Grazie al brillante lavoro dei medici e degli infermieri dell'ospedale meridionale, la giovane donna è stata salvata e ora le sue condizioni di salute sono buone

Grande paura al Sud per una ragazza di soli 20 anni. Durante la notte la giovane di Padula, in provincia di Salerno, è stata colpita da una grave emorragia ovarica che ha messo in serio pericolo la sua vita. Giunta al pronto soccorso, è stata subito trasferita all’ospedale “Luigi Corto” di Polla dove è stata condotta in sala operatoria dall’equipe del reparto di Ostetricia e Ginecologia guidato dal dottore Francesco De Laurentis.

Grazie al brillante lavoro dei medici e degli infermieri della struttura sanitaria meridionale, con la collaborazione del personale ospedaliero di altri reparti, la giovane donna è stata salvata e adesso le sue condizioni di salute sono buone. Come riporta il quotidiano Salerno Today, la tempestività dello straordinario intervento non ha reso necessario il ricovero in Rianimazione.

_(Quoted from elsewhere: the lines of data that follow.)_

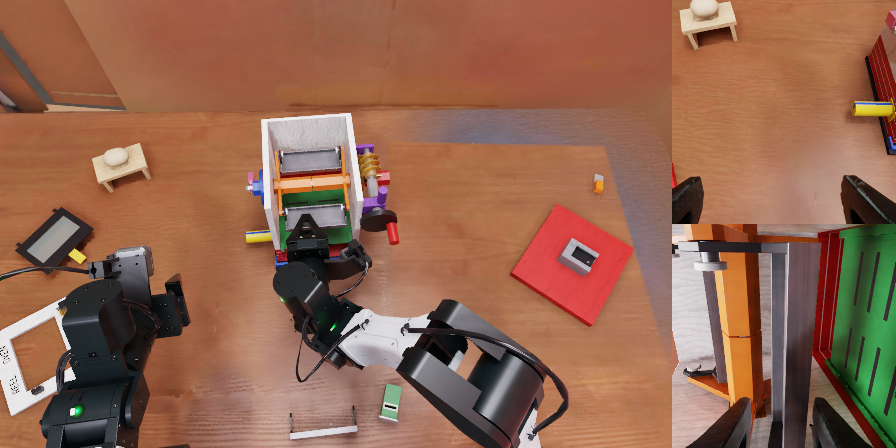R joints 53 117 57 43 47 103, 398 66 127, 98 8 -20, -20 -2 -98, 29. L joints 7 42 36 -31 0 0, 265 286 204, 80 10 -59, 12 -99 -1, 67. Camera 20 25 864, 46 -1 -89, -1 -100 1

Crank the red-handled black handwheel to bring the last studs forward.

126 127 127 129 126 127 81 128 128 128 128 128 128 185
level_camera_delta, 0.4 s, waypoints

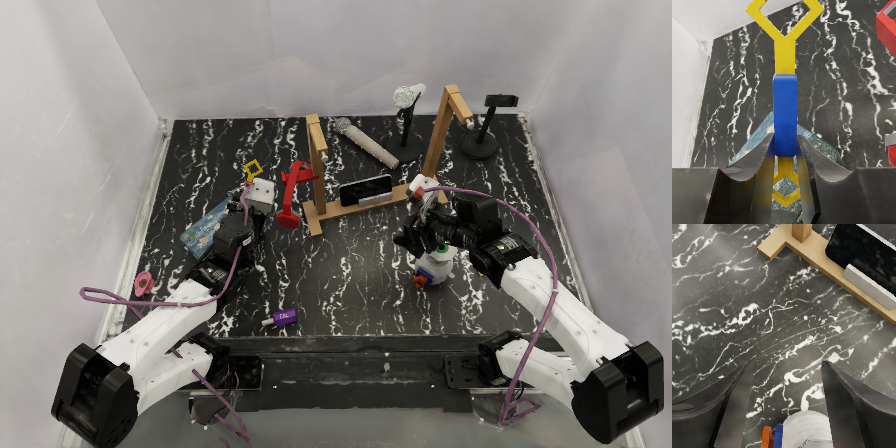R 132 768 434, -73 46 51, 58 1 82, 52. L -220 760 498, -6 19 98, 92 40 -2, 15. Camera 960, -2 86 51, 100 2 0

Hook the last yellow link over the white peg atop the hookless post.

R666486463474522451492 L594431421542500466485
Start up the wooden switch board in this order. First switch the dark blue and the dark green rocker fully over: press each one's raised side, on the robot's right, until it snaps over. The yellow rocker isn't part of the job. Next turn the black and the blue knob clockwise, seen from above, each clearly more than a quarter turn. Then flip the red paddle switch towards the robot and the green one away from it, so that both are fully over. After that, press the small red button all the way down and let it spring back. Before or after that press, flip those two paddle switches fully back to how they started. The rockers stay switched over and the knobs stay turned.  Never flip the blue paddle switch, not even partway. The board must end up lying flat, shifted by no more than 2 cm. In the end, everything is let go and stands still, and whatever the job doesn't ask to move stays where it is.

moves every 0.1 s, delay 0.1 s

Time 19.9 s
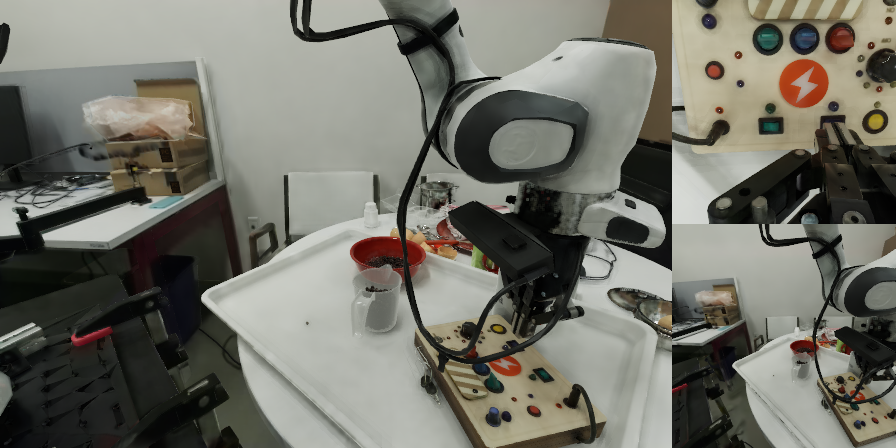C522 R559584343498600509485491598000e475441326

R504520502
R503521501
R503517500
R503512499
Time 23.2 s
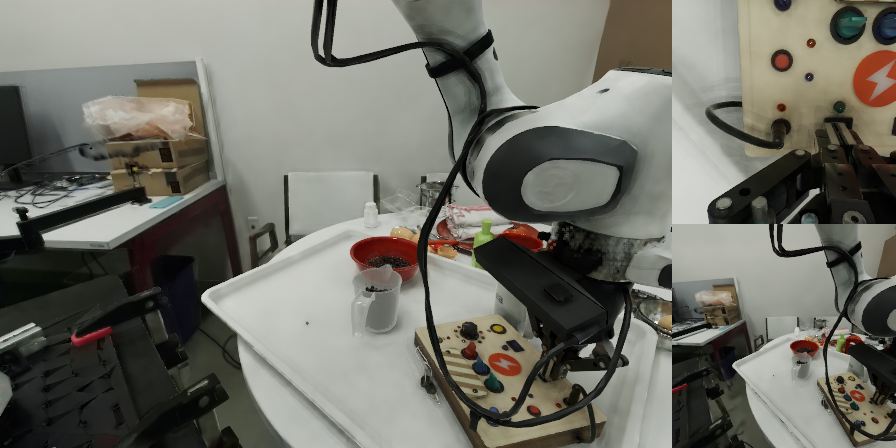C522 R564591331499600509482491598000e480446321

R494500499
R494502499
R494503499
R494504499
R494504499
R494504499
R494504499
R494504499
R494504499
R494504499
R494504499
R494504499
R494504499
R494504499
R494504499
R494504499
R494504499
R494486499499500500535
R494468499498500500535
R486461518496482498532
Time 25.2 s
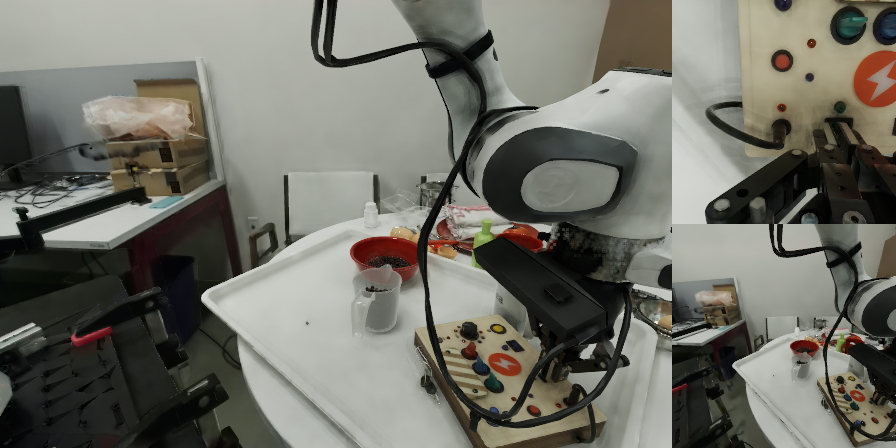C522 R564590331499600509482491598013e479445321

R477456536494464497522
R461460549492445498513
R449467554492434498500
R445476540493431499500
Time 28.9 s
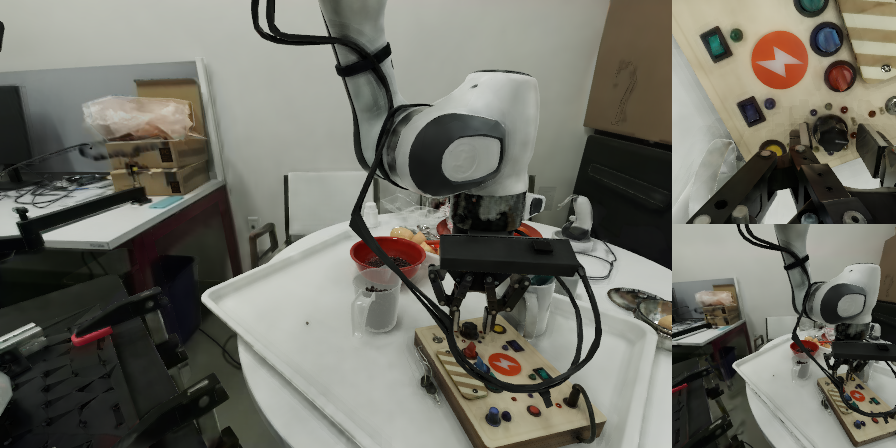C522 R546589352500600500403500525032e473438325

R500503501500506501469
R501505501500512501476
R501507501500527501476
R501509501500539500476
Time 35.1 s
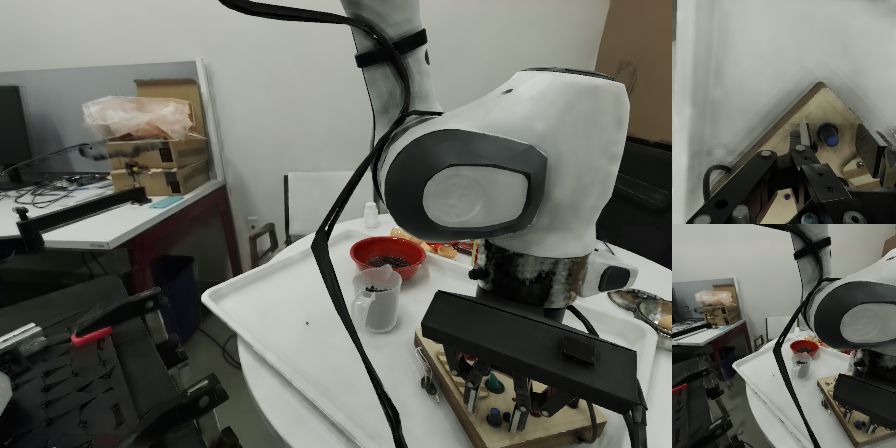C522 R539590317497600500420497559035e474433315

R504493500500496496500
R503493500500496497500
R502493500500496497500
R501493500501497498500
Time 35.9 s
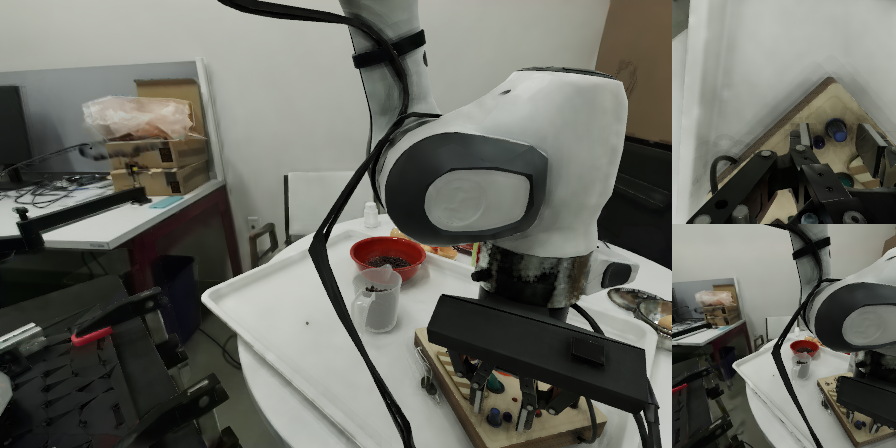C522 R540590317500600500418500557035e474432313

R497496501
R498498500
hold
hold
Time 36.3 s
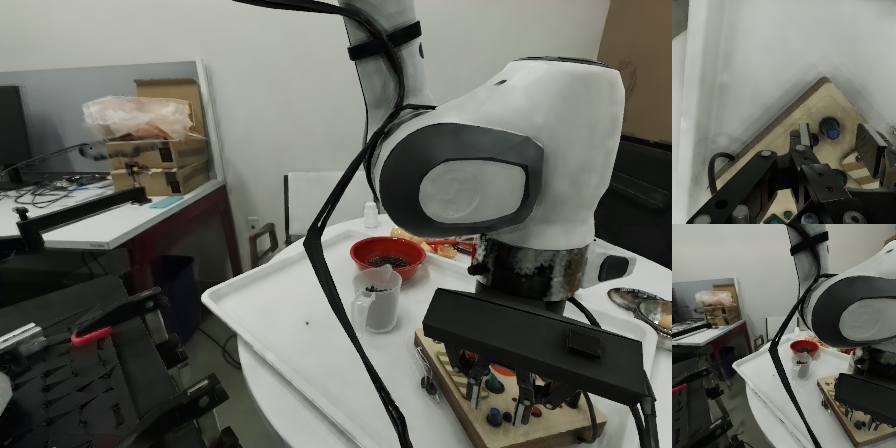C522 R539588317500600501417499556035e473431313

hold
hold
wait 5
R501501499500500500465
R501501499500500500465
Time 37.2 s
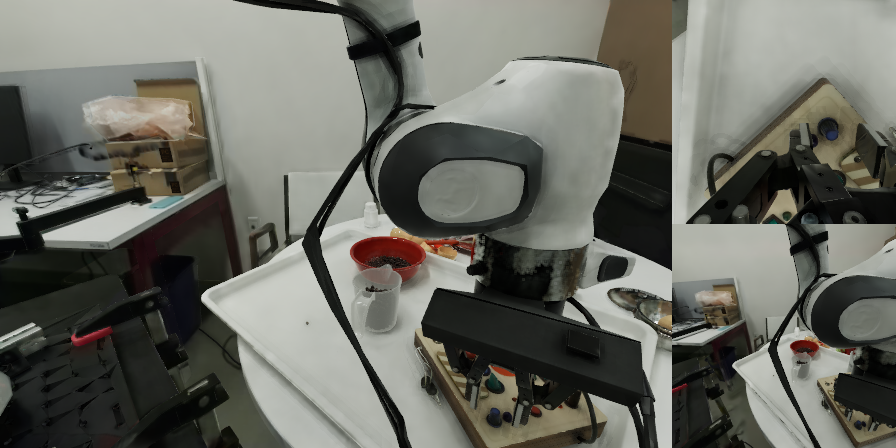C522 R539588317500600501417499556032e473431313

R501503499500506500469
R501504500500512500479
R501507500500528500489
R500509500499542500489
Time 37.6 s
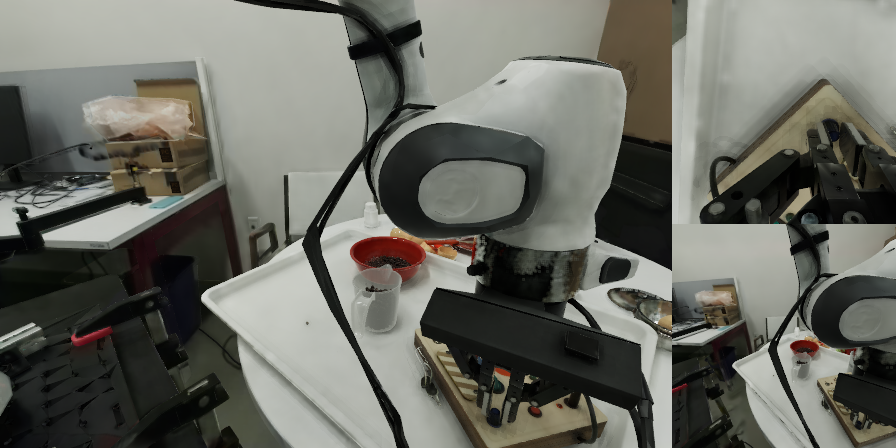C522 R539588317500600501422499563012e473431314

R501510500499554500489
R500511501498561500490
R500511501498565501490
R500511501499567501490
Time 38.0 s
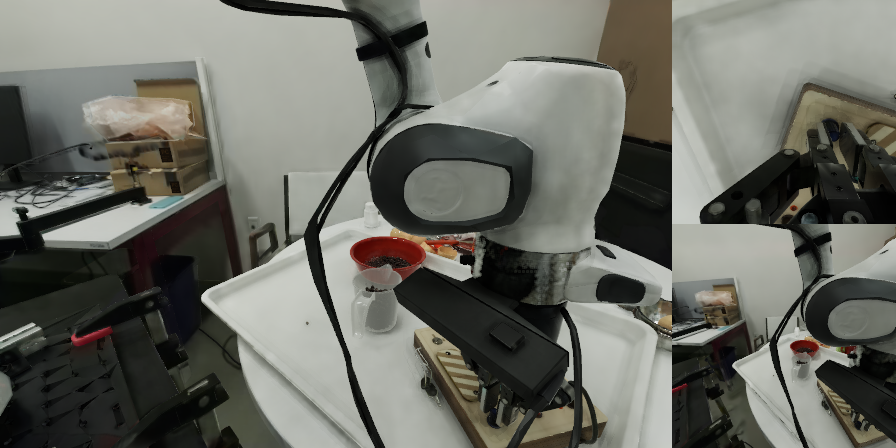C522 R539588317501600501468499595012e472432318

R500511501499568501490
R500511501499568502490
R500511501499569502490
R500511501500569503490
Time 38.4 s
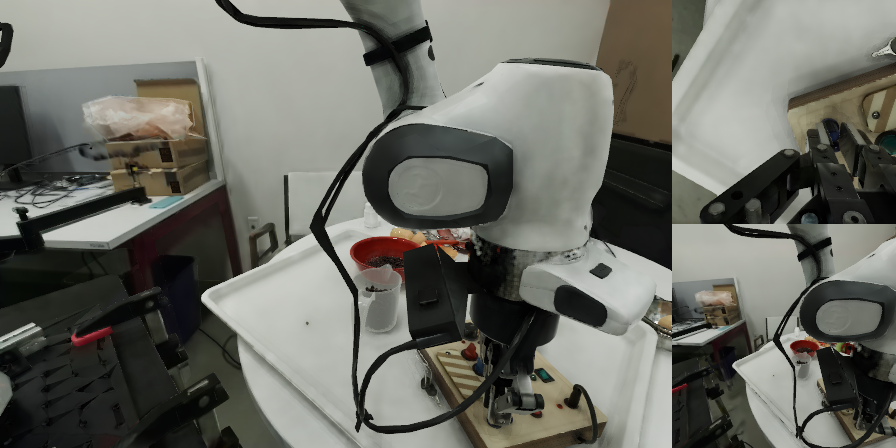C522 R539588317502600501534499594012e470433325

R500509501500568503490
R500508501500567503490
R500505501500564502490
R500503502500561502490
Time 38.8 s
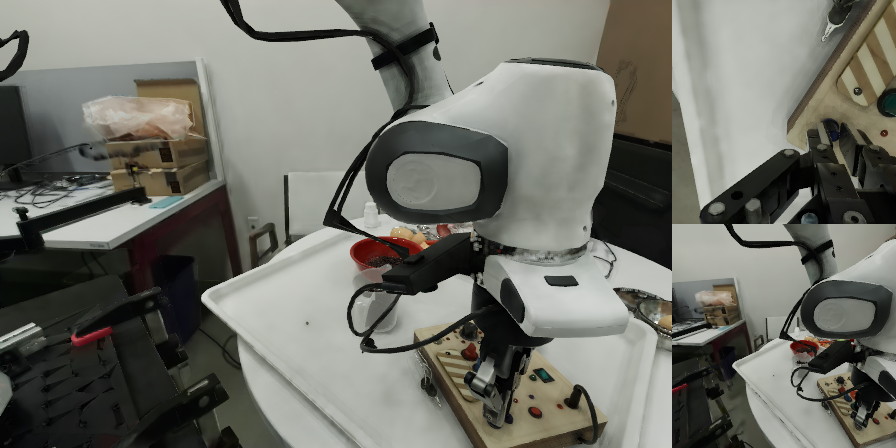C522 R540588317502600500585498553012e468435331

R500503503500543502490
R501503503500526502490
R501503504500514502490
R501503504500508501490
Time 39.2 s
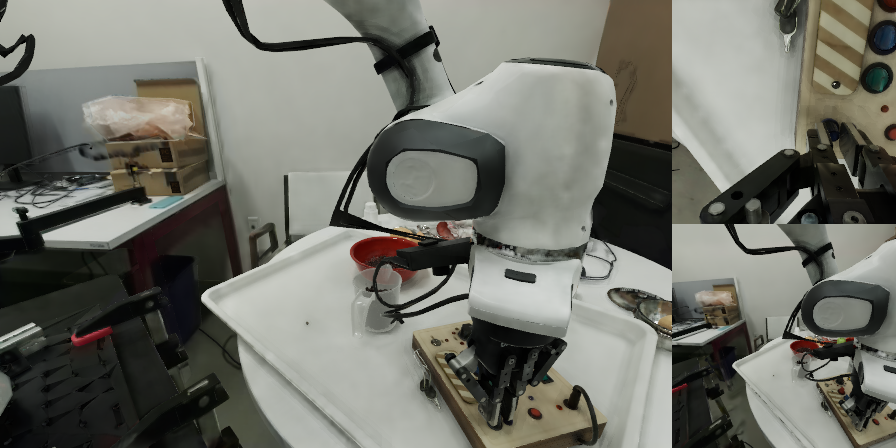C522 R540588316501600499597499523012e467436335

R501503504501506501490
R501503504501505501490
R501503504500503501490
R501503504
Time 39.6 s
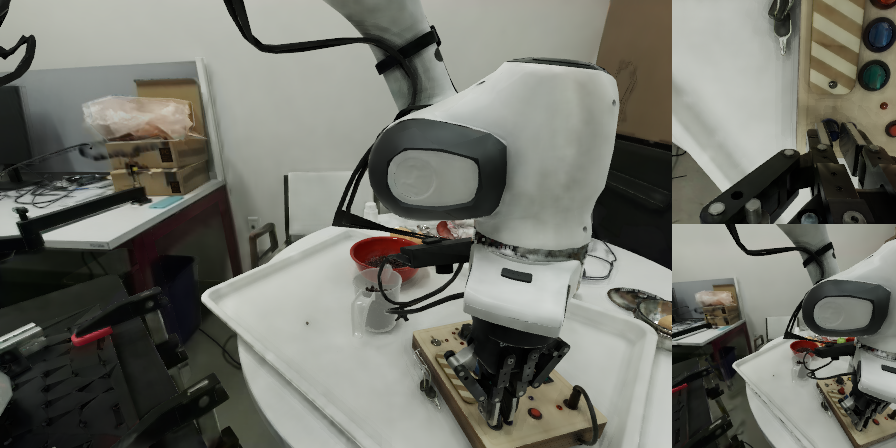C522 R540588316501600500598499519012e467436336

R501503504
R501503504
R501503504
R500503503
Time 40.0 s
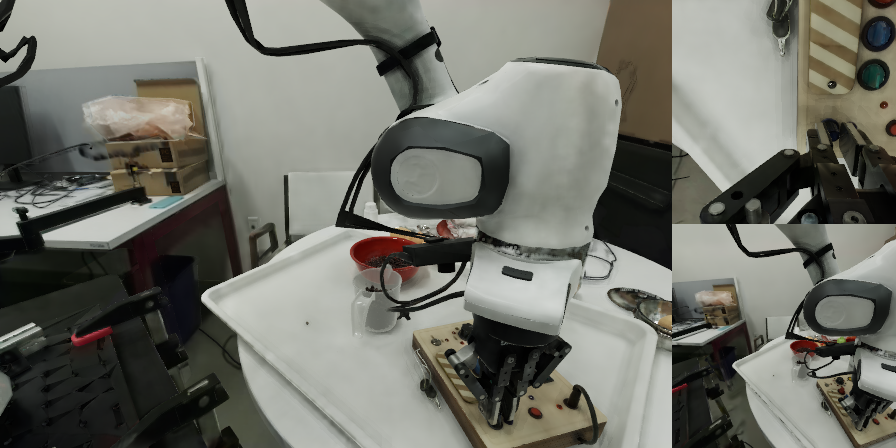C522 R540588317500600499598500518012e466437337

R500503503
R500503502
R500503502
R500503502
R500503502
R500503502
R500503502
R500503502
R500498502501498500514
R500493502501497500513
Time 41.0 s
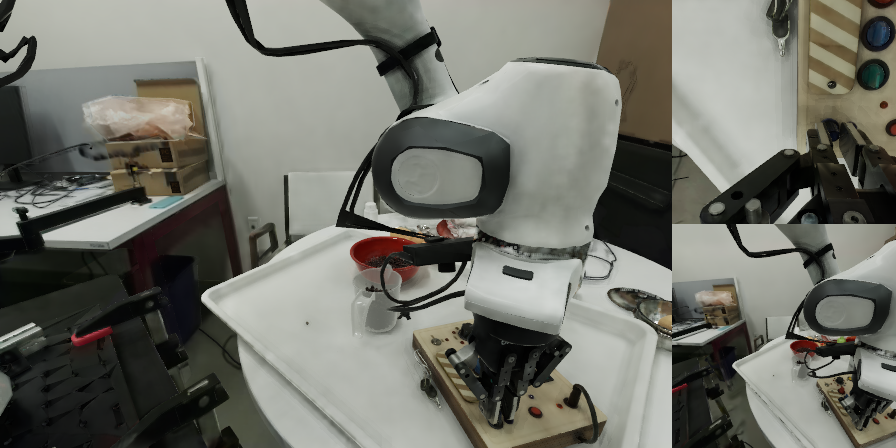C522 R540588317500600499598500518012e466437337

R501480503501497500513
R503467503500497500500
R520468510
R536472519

Un nuovo episodio che conferma l’eccellenza della Sanità del Sud, con i suoi medici altamente specializzati sempre pronti ad intervenire per salvare la vita dei cittadini.

Anche se l’attenzione mediatica è ancora notevolmente concentrata sull’emergenza Coronavirus, in Italia continuano ad esserci urgenze sanitarie di ogni tipo, e spesso e volentieri anche veri e propri interventi record. Noi vi raccontiamo quelle realizzate al Sud, che sono sempre di più e che mettono in evidenza delle realtà davvero eccezionali anche nei nostri territori.

Di recente, ad esempio, rimanendo nell’ambito della ginecologia, vi abbiamo raccontato di un trapianto avvenuto in Italia per la prima volta nella storia. Si tratta del trapianto di utero, un delicatissimo intervento realizzato su una paziente di 29 anni, eseguito al Centro Trapianti del Policlinico di Catania, in collaborazione con l’Azienda ospedaliera Cannizzaro. L’equipe che ha condotto l’operazione è composta dai professori Pierfrancesco e Massimiliano Veroux, Paolo Scollo e Giuseppe Scibilia. La donna, siciliana, ora è salva ed è in buone condizioni di salute.

Quello di Catania è il primo centro italiano dove si è svolto questo trapianto in via sperimentale. Come si legge sul sito della fondazione Umberto Veronesi, possono essere considerate per l’eventuale trapianto pazienti di età compresa tra i 18 e 40 anni, affette dalla sindrome di Mayer-Rokitansky o da una malformazione dell’utero. Possono essere incluse anche donne sottoposte a rimozione chirurgica dell’utero per cause non tumorali. L’iter diagnostico prevede un primo step da effettuare nell’unità operativa di ginecologia e ostetricia dell’ospedale Cannizzaro e successivamente nel centro trapianti.